GENE DELIVERY: THE KEY TO GENE THERAPY
In Choosing Targets for Gene Therapy, we saw that cystic fibrosis is a good candidate for gene therapy. This is because:
Now all we have to do is deliver the gene into the proper cells and put it to work. This is not an easy job. Gene delivery is one of the biggest challenges in the field of gene therapy.
What are some of the hallmarks of successful gene delivery?
1. TARGETING the right cells. If you want to deliver a gene into cells of the liver, it shouldn't wind up in the big toe. How can you ensure that the gene gets into the correct cells?
2. ACTIVATING the gene. A gene's journey is not over when it enters the cell. It must go to the cell's nucleus and be "turned on," meaning that its transcription and translation are activated to produce the protein product encoded by the gene. For gene delivery to be successful, the protein that is produced must function properly.
3. INTEGRATING the gene in the cells. You might want the gene to stay put and continue working in the target cells. If so, you need to ensure that the gene integrates into, or becomes part of the host cell's genetic material, or that the gene finds another way to survive in the nucleus without being trashed.
4. AVOIDING harmful side effects. Anytime you introduce an unfamiliar biological substance into the body, there is a risk that it will be toxic or that the body will mount an immune response against it. If the body develops immunity against a specific gene delivery vehicle, future rounds of the therapy will be ineffective.
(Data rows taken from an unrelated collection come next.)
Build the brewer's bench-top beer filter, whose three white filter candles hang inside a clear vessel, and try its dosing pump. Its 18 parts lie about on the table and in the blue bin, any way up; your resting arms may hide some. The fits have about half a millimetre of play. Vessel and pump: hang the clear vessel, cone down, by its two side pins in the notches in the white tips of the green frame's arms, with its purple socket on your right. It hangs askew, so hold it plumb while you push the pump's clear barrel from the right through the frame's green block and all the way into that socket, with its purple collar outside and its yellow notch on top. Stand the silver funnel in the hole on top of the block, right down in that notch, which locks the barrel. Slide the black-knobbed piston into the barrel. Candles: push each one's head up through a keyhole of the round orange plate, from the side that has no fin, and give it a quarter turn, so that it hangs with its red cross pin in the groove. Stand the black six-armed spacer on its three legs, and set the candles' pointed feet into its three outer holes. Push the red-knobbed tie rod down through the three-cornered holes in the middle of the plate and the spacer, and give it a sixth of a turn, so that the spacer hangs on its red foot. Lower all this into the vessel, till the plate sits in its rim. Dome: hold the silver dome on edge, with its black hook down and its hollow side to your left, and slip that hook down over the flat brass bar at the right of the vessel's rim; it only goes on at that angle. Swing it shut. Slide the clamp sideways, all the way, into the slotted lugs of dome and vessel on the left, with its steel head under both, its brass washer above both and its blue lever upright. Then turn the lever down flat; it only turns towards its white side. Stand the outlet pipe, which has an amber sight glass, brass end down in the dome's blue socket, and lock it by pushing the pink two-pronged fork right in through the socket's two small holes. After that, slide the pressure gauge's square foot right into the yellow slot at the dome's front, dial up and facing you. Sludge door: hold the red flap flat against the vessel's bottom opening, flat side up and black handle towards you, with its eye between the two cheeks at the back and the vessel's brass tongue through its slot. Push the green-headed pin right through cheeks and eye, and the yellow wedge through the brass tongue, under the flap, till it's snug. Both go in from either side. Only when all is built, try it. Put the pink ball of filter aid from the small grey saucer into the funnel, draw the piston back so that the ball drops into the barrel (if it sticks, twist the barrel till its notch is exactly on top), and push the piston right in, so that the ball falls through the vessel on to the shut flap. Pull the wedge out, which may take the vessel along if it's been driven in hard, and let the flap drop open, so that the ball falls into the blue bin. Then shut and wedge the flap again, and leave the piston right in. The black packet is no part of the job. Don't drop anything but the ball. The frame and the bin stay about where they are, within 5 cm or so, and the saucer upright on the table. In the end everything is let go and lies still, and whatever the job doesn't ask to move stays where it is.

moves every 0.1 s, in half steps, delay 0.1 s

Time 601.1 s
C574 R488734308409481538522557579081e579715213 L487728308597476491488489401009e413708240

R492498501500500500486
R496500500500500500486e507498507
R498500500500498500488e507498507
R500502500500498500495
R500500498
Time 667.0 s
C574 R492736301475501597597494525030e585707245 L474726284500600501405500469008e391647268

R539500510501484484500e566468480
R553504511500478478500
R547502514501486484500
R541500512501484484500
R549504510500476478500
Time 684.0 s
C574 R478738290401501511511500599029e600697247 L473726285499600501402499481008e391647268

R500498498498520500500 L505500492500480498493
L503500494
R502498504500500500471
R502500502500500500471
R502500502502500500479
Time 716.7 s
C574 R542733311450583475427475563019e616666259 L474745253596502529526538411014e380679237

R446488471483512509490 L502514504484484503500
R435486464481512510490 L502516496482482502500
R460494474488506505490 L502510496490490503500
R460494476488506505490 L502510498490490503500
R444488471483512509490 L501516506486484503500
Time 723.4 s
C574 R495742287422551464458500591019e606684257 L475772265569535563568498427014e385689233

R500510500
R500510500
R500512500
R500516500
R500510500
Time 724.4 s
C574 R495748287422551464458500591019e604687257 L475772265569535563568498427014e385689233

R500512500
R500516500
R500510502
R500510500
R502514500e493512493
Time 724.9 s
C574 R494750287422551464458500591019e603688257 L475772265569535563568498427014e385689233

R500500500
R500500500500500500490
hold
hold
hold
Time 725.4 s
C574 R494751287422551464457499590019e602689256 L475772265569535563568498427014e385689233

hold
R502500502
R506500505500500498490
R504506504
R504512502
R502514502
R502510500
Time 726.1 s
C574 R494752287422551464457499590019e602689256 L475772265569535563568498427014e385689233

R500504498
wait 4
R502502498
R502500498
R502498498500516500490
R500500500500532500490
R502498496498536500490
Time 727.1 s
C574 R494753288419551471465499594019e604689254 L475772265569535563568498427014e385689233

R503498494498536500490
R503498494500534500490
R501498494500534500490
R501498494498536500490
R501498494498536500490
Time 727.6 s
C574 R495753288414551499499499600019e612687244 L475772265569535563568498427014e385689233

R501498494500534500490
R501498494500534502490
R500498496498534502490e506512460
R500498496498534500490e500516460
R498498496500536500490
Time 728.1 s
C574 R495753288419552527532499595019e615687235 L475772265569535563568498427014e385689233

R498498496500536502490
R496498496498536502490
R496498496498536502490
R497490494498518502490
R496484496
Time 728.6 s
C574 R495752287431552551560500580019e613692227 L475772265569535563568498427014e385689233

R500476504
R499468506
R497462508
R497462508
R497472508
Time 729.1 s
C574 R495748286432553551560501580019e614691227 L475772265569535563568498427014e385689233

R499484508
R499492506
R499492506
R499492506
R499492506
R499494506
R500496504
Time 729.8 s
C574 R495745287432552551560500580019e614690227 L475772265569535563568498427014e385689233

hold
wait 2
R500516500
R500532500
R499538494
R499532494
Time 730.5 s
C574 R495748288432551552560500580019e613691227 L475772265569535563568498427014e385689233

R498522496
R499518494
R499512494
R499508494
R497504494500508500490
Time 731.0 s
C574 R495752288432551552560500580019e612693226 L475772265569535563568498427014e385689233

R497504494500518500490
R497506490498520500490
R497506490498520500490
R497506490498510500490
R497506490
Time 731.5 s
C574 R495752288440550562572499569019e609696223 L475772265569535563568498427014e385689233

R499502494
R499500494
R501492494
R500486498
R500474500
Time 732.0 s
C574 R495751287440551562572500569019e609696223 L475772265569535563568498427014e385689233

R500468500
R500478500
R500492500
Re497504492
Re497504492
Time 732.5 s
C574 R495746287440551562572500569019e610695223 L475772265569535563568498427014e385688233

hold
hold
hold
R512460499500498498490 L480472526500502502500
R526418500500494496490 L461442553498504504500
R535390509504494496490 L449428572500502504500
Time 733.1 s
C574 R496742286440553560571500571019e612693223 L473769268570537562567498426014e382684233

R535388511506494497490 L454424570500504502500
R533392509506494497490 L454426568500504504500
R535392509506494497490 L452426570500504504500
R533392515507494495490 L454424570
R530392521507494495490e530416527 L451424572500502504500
Explore some of the gene delivery methods that researchers have developed in Tools of the Trade.
Supported by a Science Education Partnership
Award (SEPA) [No. 1 R25 RR16291-01] from the National Center for Research Resources, a component of the
National Institutes of Health, Department of Health and Human Services. The contents provided
here are solely the responsibility of the authors and do not necessarily represent the official
views of NCRR or NIH.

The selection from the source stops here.